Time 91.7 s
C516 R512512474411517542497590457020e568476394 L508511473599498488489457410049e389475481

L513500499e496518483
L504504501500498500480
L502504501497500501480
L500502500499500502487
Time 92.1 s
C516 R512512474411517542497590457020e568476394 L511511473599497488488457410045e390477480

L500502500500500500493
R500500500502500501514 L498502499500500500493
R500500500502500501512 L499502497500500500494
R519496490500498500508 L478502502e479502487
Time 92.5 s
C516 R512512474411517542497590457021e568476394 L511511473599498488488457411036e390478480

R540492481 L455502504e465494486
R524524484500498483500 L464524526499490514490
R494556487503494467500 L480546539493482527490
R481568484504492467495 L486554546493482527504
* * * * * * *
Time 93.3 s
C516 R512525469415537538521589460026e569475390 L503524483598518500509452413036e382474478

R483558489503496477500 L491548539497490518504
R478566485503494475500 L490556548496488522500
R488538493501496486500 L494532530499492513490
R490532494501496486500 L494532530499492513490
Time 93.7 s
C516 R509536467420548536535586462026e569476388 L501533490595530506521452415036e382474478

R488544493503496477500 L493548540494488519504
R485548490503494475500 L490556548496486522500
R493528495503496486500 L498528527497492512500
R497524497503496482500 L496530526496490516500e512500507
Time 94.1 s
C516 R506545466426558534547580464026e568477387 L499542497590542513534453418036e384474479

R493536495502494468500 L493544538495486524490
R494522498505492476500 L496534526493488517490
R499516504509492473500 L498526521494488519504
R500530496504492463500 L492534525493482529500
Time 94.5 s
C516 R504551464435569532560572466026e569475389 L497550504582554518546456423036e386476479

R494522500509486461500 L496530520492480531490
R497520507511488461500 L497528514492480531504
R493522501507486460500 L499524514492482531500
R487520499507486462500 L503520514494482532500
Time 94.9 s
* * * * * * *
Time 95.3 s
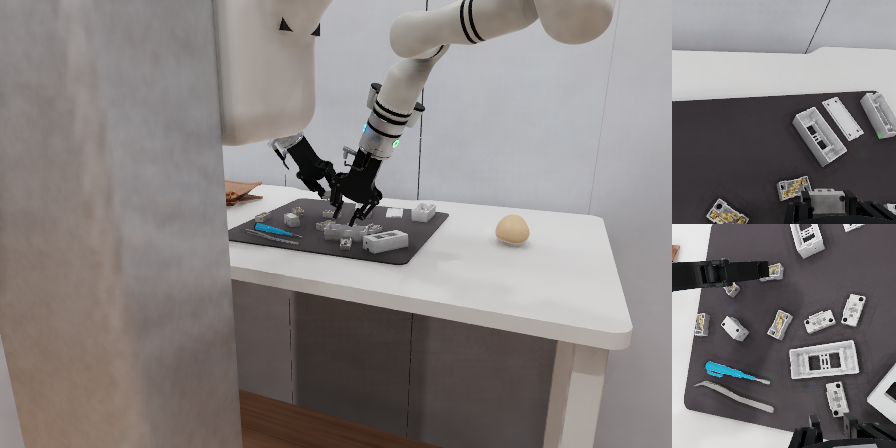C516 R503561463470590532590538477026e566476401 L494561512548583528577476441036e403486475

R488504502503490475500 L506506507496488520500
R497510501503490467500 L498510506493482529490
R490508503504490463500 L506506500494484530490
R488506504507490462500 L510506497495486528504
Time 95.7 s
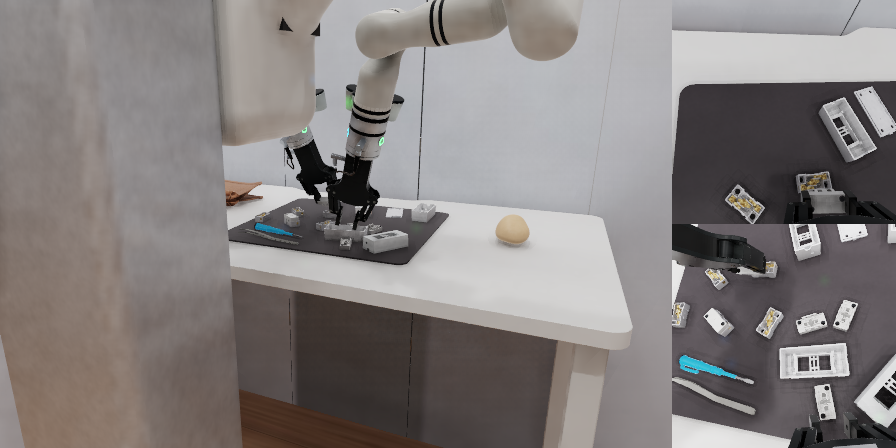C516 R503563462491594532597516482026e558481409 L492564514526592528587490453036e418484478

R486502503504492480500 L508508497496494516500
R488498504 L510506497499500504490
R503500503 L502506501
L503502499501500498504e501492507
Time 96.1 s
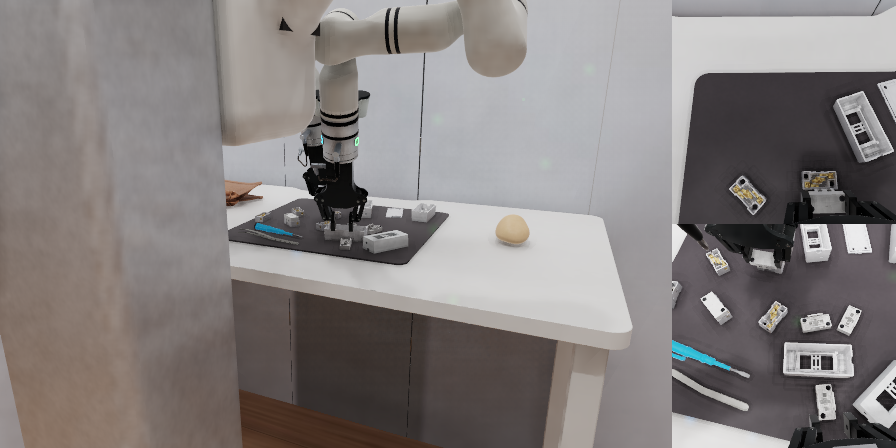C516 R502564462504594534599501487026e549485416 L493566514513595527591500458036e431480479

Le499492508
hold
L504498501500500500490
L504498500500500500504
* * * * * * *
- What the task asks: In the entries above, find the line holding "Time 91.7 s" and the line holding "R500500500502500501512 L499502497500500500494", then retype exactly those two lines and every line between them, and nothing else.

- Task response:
Time 91.7 s
C516 R512512474411517542497590457020e568476394 L508511473599498488489457410049e389475481

L513500499e496518483
L504504501500498500480
L502504501497500501480
L500502500499500502487
Time 92.1 s
C516 R512512474411517542497590457020e568476394 L511511473599497488488457410045e390477480

L500502500500500500493
R500500500502500501514 L498502499500500500493
R500500500502500501512 L499502497500500500494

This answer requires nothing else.